Dierenhuizen

Dieren bouwen hun verblijfplaats op heel verschillende manieren. Termieten kunnen een heuvel bouwen waarin het onderin lekker fris blijft. Orang-oetans maken elke avond een nieuw nest, mogelijk nog eentje extra voor een middagdutje. Prairiehonden daarentegen graven een dorp dat wel honderden jaren bewoond kan. En rendieren bouwen gewoon geen huis. 

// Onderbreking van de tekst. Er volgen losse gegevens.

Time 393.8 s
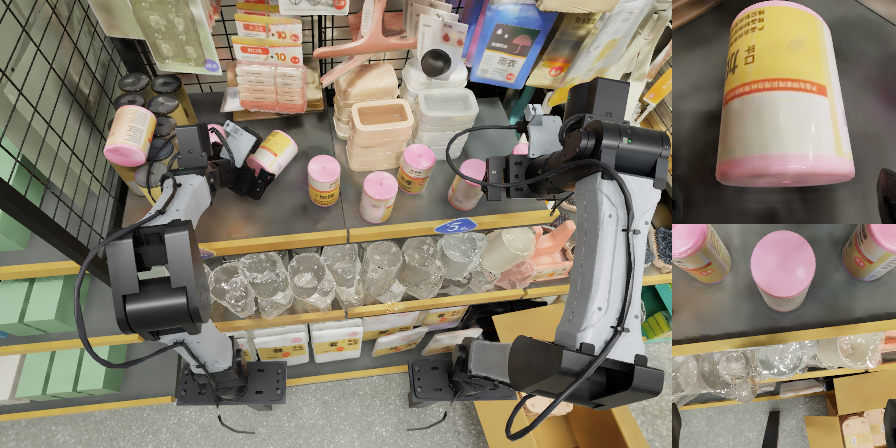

Een tiental minder voor de hand liggende dieren komen hierin aan bod. Wat weleens moeilijke woorden met zich meebrengt, zoals de eetbaar-nest-salanganen, een soort gierzwaluw waarvan het nest als delicatesse geldt, ondanks het feit dat het van spuug gemaakt is. Interessante verhalen zijn het zeker, en bovendien van de hand van een bioloog en dus betrouwbaar, maar zijn tekst zou nog wel net iets beter op kinderen afgestemd kunnen en geïnspireerder mogen. Een voorbeeld: “Bijenkorven bestaan uit honderden cellen van was, die dicht op elkaar een schitterend patroon vormen.” Achteraan volgt nog een tekst onder de titel “Meer over dieren en hun huizen” waarvan de informatie wat lukraak gekozen overkomt.

De inhoudstafel is een alfabetische index, niet echt een must in een boek van 28 bladzijden. De illustraties zijn lieflijk en informatief maar blazen je zeker niet omver.